African Market Expansion

The new entity will primarily focus on exploring investment opportunities in African markets. Initial targets include Nigeria, Uganda, and Zambia.

Investment Details

Indus Towers plans to invest up to INR 200 Mn in the proposed WOS through subscription of share capital in one or more tranches. The subsidiary is planned to be a 100% owned entity.

Source: BSE

Colgate-Palmolive Board Meeting to Approve Q2 & Half-Year Results

Colgate-Palmolive (India) Limited announced that a meeting of the Board of Directors will be held on Thursday, October 23, 2025. The agenda includes approving and taking on record the unaudited financial results for the second quarter (Q2: Jul-Sep) and half-year ended September 30, 2025. The board will also consider the declaration of an interim dividend, if any.

Upcoming Board Meeting

A meeting of the Board of Directors of Colgate-Palmolive (India) Limited is scheduled for Thursday, October 23, 2025. This meeting is focused on reviewing the company’s financial performance and determining shareholder payouts.

Key Agenda Items

During the meeting, the board will primarily focus on the following:

The approval and recording of the unaudited financial results for the second quarter (Q2: Jul-Sep) and the half-year period, which ended on September 30, 2025.

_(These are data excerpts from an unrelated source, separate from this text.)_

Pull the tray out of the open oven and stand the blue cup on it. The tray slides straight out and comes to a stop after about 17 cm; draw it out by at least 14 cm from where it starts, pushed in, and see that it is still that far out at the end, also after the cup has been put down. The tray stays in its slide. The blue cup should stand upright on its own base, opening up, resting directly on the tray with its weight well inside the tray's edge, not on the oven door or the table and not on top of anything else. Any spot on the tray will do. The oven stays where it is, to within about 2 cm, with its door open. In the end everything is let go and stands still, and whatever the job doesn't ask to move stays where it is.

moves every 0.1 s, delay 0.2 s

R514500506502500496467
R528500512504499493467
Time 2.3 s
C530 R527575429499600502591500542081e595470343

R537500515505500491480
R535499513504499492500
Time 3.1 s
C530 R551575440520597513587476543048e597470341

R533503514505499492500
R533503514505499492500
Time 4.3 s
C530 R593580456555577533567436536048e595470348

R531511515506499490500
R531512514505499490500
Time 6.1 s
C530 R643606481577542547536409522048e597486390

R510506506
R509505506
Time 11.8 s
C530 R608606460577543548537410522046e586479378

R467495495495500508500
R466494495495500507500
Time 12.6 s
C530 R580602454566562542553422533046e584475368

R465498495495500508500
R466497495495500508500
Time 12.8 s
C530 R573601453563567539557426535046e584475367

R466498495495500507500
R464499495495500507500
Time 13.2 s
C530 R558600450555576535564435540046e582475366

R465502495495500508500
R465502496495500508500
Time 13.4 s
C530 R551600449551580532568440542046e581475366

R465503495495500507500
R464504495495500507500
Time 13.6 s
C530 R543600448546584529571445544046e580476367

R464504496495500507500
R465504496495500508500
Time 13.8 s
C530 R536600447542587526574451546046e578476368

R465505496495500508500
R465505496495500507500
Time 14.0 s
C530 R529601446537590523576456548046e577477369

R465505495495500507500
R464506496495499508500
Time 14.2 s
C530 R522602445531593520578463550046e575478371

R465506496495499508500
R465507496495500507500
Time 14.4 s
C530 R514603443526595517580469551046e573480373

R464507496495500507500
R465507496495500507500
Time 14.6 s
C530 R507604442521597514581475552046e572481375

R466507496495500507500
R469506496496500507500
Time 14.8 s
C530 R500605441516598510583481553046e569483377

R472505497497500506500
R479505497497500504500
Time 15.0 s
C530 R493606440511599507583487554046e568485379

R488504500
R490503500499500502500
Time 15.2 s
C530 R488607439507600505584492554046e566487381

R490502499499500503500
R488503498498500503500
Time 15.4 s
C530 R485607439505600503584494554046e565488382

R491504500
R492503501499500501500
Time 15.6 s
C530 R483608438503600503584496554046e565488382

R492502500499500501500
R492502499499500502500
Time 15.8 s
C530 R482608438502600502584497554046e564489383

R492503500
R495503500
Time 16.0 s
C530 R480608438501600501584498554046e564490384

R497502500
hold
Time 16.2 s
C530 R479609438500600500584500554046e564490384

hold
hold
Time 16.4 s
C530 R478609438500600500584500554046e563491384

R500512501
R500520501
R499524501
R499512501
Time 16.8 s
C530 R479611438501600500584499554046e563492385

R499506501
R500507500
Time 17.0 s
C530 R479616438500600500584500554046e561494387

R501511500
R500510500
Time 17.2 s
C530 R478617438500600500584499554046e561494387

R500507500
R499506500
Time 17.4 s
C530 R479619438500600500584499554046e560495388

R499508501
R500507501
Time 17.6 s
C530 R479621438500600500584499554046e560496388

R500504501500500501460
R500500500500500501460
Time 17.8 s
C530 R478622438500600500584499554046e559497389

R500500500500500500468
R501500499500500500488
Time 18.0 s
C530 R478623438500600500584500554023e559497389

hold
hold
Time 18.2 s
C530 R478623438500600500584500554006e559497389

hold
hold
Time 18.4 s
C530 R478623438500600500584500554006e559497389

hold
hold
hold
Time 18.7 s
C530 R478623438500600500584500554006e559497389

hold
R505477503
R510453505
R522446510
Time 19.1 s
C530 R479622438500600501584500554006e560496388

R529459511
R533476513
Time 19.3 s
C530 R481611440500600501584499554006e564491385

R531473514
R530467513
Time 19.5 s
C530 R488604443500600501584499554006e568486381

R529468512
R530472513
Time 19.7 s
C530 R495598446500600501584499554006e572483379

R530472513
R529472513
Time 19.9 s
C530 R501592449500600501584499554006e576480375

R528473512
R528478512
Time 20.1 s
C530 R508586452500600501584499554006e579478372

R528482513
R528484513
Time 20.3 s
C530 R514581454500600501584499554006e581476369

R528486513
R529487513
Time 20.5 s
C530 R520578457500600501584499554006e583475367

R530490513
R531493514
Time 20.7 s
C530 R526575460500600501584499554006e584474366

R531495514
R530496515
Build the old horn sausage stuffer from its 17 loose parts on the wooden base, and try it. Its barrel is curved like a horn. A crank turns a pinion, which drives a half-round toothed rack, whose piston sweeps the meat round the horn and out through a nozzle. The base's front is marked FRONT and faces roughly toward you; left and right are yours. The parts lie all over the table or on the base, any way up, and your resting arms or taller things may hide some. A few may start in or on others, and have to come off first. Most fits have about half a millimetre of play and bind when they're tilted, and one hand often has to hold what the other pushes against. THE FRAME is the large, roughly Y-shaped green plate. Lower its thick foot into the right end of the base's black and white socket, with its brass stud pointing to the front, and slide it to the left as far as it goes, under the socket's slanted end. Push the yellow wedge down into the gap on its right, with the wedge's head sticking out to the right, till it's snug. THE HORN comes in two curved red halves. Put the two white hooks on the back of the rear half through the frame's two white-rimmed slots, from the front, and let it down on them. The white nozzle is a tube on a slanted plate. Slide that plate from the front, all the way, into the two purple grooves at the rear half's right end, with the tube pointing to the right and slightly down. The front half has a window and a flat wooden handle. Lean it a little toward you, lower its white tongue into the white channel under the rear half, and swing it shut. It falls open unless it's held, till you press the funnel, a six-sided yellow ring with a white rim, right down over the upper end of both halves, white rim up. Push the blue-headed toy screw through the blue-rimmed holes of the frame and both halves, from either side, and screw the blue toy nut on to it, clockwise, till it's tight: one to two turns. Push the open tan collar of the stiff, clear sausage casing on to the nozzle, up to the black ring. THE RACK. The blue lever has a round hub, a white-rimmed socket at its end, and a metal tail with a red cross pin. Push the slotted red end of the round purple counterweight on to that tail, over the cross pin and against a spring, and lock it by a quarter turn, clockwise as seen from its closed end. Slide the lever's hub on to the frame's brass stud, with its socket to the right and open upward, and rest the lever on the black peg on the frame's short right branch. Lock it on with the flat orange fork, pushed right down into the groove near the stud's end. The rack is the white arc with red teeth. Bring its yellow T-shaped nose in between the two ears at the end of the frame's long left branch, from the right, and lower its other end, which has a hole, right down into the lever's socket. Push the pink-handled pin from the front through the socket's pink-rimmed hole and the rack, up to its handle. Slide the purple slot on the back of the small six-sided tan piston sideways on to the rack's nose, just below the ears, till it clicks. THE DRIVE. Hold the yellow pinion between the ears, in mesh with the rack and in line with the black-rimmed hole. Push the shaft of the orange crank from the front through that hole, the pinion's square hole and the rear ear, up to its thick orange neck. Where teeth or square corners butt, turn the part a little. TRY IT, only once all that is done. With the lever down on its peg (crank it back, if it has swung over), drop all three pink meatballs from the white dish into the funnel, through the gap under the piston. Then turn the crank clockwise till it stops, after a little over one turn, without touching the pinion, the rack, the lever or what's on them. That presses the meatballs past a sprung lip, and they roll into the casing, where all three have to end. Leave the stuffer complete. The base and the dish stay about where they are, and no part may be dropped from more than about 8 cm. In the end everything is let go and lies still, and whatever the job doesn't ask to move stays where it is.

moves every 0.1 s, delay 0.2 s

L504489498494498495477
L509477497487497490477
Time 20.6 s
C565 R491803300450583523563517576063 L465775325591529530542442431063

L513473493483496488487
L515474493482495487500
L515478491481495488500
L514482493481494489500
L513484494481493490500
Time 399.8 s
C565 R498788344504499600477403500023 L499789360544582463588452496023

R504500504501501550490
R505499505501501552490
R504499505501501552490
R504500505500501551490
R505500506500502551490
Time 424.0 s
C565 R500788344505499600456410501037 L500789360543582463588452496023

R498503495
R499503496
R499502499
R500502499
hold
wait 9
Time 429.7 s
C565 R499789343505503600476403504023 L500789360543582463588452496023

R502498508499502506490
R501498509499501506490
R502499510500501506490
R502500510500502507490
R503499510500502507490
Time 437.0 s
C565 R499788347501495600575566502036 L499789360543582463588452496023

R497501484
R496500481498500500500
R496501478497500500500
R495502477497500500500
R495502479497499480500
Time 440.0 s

Consideration of the declaration of an interim dividend. The decision regarding the dividend will be based on the company’s financial performance during the specified period.

Trading Window Closure

As previously communicated in the letter dated September 25, 2025, the trading window for the company’s stock remains closed since September 29, 2025. It will reopen 48 hours after the results from the meeting are officially made public. This measure is in place to prevent insider trading during sensitive periods.

Source: BSE

RBL Bank Board Meeting Scheduled to Approve Quarterly Results

RBL Bank has announced a board meeting scheduled for October 18, 2025, to consider and approve the unaudited standalone and consolidated financial results for the quarter and half year ended September 30, 2025 (Q2 FY26). The results will be subject to a limited review by the Joint Statutory Auditors of the Bank. The trading window for dealing in the securities of the bank will remain closed till October 20, 2025.

Board Meeting Announcement

RBL Bank has scheduled a meeting of its Board of Directors on October 18, 2025. The primary purpose of this meeting is to review and approve the unaudited financial results for the quarter and half-year period that concluded on September 30, 2025 (Q2 FY26).

Financial Results Deliberation

During the board meeting, directors will consider both the standalone and consolidated financial results. These results will cover the performance of the Bank during the quarter and half year that ended September 30, 2025. These financials will be reviewed by the Joint Statutory Auditors of the Bank before being presented to the board.

Trading Window Closure

In connection with the financial results announcement, RBL Bank has confirmed that the trading window for dealing in the bank’s securities will remain closed until October 20, 2025. This restriction is in line with the bank’s insider trading policies.